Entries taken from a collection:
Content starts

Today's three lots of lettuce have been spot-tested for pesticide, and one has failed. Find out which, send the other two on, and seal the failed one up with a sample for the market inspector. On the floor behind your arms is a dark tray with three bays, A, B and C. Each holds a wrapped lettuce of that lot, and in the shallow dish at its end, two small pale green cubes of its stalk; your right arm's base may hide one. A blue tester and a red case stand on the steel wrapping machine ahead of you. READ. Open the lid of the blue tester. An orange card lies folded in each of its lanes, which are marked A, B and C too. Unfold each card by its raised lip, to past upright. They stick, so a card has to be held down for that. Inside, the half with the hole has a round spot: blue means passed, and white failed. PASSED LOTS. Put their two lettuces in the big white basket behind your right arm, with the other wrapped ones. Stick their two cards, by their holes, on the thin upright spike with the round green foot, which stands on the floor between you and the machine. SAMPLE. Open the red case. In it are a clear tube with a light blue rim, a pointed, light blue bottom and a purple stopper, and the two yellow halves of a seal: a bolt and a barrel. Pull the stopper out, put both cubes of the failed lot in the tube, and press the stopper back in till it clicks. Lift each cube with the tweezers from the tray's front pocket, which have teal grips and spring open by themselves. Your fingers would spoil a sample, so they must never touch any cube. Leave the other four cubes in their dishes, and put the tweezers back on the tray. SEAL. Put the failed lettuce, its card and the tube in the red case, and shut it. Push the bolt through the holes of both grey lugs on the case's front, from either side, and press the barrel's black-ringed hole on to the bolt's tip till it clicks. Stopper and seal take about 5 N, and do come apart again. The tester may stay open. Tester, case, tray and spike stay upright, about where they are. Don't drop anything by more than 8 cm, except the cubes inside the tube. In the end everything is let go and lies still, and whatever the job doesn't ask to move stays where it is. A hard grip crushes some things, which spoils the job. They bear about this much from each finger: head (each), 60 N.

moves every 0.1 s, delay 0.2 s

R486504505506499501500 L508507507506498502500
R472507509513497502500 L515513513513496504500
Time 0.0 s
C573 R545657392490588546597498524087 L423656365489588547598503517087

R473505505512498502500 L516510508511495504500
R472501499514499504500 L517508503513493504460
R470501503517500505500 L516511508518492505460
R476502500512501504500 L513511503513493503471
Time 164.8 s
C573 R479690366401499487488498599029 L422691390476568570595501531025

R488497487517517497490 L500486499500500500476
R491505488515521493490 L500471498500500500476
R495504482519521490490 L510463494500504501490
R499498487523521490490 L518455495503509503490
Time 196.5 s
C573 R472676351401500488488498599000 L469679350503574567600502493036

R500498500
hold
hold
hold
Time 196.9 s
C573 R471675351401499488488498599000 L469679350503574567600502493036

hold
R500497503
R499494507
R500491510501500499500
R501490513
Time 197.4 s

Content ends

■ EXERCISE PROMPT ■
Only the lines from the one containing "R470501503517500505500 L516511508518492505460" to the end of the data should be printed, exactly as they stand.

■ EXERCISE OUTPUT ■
R470501503517500505500 L516511508518492505460
R476502500512501504500 L513511503513493503471
Time 164.8 s
C573 R479690366401499487488498599029 L422691390476568570595501531025

R488497487517517497490 L500486499500500500476
R491505488515521493490 L500471498500500500476
R495504482519521490490 L510463494500504501490
R499498487523521490490 L518455495503509503490
Time 196.5 s
C573 R472676351401500488488498599000 L469679350503574567600502493036

R500498500
hold
hold
hold
Time 196.9 s
C573 R471675351401499488488498599000 L469679350503574567600502493036

hold
R500497503
R499494507
R500491510501500499500
R501490513
Time 197.4 s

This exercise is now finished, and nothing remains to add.